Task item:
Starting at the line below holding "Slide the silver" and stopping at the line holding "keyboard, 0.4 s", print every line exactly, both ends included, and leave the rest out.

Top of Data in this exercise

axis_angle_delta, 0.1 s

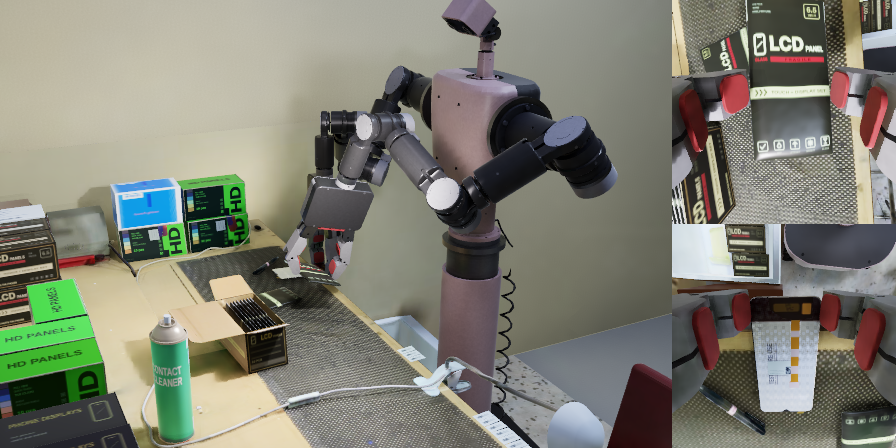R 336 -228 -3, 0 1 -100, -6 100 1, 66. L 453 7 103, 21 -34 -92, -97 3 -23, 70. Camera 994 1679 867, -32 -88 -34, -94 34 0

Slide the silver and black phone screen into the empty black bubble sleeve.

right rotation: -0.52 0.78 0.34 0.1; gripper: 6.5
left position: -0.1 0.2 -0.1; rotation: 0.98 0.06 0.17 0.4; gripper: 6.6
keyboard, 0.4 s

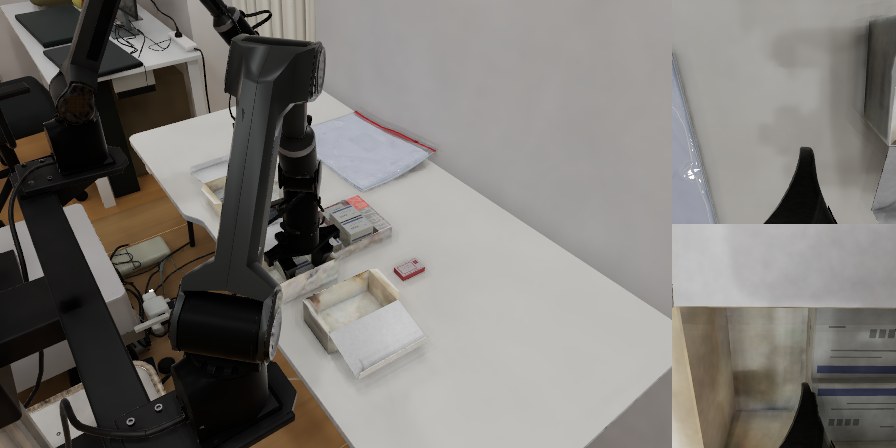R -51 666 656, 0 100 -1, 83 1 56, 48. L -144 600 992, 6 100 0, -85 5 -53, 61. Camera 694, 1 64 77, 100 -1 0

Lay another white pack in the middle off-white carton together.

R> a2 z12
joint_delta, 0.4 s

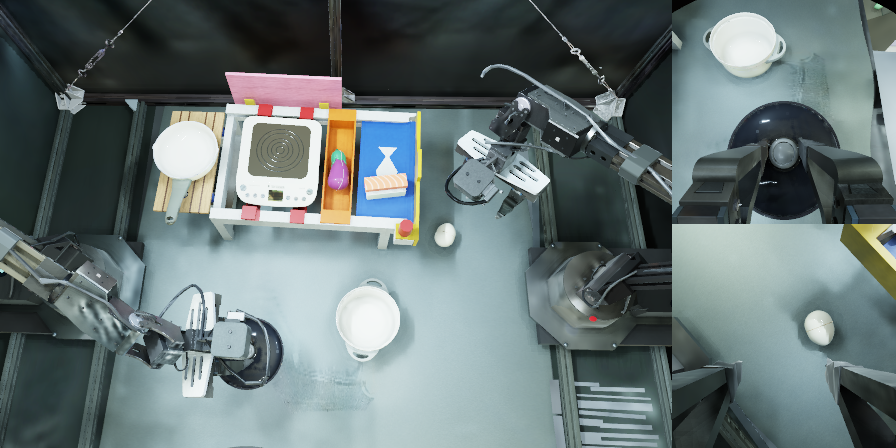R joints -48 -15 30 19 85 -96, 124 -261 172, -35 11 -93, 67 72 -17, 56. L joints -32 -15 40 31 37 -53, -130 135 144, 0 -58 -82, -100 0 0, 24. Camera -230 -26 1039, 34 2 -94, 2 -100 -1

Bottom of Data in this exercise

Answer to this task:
Slide the silver and black phone screen into the empty black bubble sleeve.

right rotation: -0.52 0.78 0.34 0.1; gripper: 6.5
left position: -0.1 0.2 -0.1; rotation: 0.98 0.06 0.17 0.4; gripper: 6.6
keyboard, 0.4 s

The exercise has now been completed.